Any event, guard, and action strings can be empty. Hence []/ is a valid syntax though not recommended. Additionally, to protect against ambiguous labels:

• event cannot have the characters [, ], /, , and | ;
• guard cannot have the characters [, ], and ,; and
• actions cannot have the characters [, ], /, , (, ), and |.

A label x must be so that the following JavaScript {[x]: value} is valid syntactically. This means labels can have spaces and a large set of Unicode characters, as allowed by the JavaScript specifications. Action labels such as do this, do that are thus valid.

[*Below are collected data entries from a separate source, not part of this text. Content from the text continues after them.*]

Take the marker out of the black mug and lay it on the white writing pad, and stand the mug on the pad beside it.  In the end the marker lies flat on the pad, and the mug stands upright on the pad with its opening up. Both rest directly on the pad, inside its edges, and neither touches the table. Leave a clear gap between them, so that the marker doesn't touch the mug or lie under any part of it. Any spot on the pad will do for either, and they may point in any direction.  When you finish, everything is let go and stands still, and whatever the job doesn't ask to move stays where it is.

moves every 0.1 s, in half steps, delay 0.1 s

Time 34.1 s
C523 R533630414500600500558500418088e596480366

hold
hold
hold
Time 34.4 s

In case of doubts, the full grammar can be consulted online. You can paste the grammar in the Nearley parser playground and check your syntax.

There goes a cheat sheet:

Tips

Layouts

One of the things that make yEd great for graph modeling is that you do not need to think about layouting the graph. Just add the nodes in places, and focus on having the graph relations right. You can then use a large set of computer-generated layouts. The most useful and satisfying are the hierarchic, orthogonal, flowchart, and BPMN layouts. Experiment with those first and find which one suits you best. It takes only a few trials to get a sense of the layouts and their favorite context of use:

• Hierarchic layouts are often useful when writing machines for user interfaces, because such machines often have a preferred direction, with a few dropbacks: the user follows a designed user flow, and occasionally returns to a previous stage of the flow (e.g., error, correcting inputs).
• Orthogonal layouts often use better the space — but do not display visually well graphs with expanded compound nodes.

All layouts have plenty of customizable parameters (e.g., minimum distance between nodes, edge routing). Layout option windows can be floated or docked (the recommended option). Once docked, running a layout consists only of clicking a play button. You will then see your graph visually morph into the selected layout. The Password meter tutorial provides an example of one-click layouting:

Most of the graphs on the current documentation site have been authored and laid out with yEd.

Examples

There are plenty of graph examples in Kingly’s test directory. An example, extracted from the tests directory and involving compound states and history pseudo-states is as follows:

Good practices

• It is a good habit to use explicit-enough labels that result in different nodes having different labels. When it does make sense, increases readability, and there is no source of confusion, you may still use the same label for different nodes. You may want to have several nodes with a Saving label. If those nodes are under different groups, there can be visually and logically distinguished with having to use Group A - Saving and Group B - Saving labels.
• save and commit versions of your machine visualizations. This is extremely useful to keep a history of the iterations your modeling goes through — and revert changes with your favorite version control tool.